DNA foi isolada do sangue por procedimentos padrão. Primers Intron (Tabela 2), amplificando todos os exons codificadores e limites intron-exon do ClCN7, foram desenhados a partir de sequências genômicas (GenBank accession nos AL031600 e AL031705). Os 25 exons foram amplificados a partir da Taq-polimerase de DNA Genômico ou com sistema amplificador de PCR (Gibco BRL), com concentração de amplificador 1×. Para todas as amplificações, 30 ciclos foram realizados a uma temperatura especificada na Tabela 2.

Os produtos PCR foram purificados com sistema de purificação Concert Rapid PCR (Life Technologies) e sequenciados directamente com os iniciadores usados para amplificação, usando a química do terminador Big-Dye (Perkin-Elmer) num sequenciador automático ABI 3100. A amplificação do exon 9 resultou num fragmento de comprimento variável porque este exon segue uma repetição em tandem de uma sequência de 50 bp com número de cópia variável.
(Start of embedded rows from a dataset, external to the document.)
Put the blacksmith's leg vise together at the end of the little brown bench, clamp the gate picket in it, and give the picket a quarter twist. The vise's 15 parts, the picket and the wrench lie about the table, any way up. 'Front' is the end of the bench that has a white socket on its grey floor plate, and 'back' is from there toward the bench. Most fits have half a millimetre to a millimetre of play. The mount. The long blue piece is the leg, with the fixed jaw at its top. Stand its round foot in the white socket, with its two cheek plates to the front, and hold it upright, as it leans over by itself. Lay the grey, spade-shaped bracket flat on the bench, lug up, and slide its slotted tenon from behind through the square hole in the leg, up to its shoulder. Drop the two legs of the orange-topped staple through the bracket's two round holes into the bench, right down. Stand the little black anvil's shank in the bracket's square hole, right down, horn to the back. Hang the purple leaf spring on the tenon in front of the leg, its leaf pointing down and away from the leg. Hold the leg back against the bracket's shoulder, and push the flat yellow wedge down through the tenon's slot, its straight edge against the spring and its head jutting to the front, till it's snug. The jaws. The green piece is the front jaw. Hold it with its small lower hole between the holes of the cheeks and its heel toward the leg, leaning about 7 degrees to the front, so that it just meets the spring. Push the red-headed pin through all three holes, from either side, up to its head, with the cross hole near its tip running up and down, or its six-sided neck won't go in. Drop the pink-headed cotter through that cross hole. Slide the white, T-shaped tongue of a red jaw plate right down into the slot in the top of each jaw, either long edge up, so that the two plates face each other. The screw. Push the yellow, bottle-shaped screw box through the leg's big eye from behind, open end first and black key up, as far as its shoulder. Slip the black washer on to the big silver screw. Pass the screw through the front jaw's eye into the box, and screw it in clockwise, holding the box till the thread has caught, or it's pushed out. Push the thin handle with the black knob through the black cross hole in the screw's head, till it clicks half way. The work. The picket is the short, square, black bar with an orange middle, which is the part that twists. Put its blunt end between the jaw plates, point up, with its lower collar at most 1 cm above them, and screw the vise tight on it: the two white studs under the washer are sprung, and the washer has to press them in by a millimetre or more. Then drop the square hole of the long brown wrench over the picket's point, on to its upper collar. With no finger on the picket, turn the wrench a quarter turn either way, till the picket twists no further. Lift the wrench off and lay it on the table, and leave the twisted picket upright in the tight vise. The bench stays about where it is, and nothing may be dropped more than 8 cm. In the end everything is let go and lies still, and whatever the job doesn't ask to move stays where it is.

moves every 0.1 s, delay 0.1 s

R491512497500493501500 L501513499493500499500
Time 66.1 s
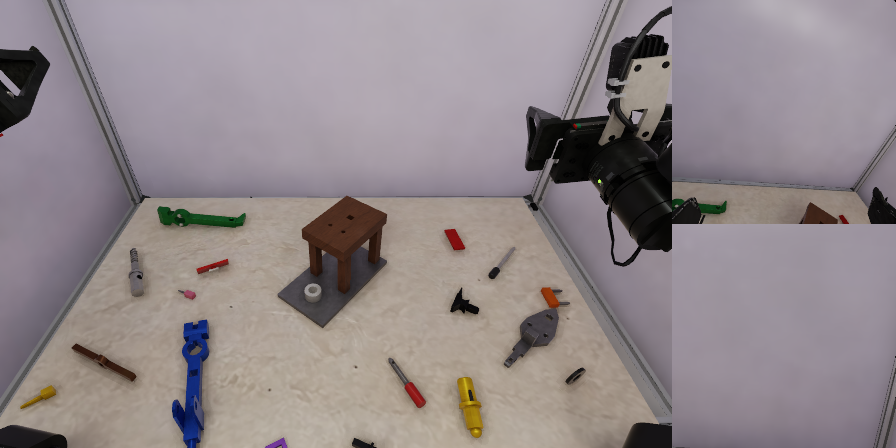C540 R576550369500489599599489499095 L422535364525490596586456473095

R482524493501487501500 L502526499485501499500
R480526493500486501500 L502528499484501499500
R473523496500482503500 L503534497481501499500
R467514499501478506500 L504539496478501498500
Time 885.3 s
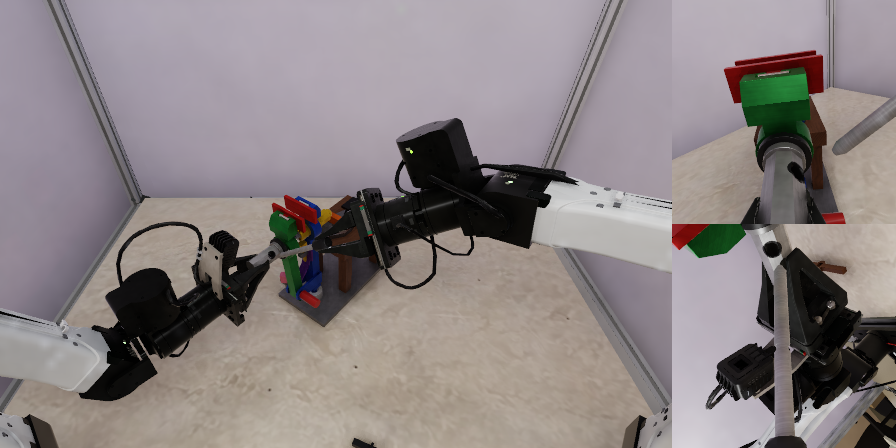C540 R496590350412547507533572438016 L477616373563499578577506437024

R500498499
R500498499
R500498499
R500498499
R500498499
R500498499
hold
Em nosso conjunto de amostras, o número da cópia variou entre quatro e sete repetições. Esta repetição também interfere em algumas amostras com a sequência deste exon na direção direta.

Todos os exons em que mutações putativas foram detectadas, foram sequenciados em 100 cromossomos de controle sem encontrar as mutações.

ACKNOWLEDGEMENTS

Agradecemos aos pacientes e familiares, assim como aos clínicos que forneceram o material. Esta pesquisa foi apoiada por uma bolsa (G.0404.00) do ‘Fonds voor Wetenschappelijk onderzoek’ (FWO) ao W.V.H. Esta pesquisa também foi apoiada por bolsas da ‘Société Française de Rhumatologie’ (SFR), do ‘Fonds d’Etude et de Recherche du Corps Médical des Hôpitaux de Paris’ (FERCMHP) e do Shriners Hospital for Children (no. 8540).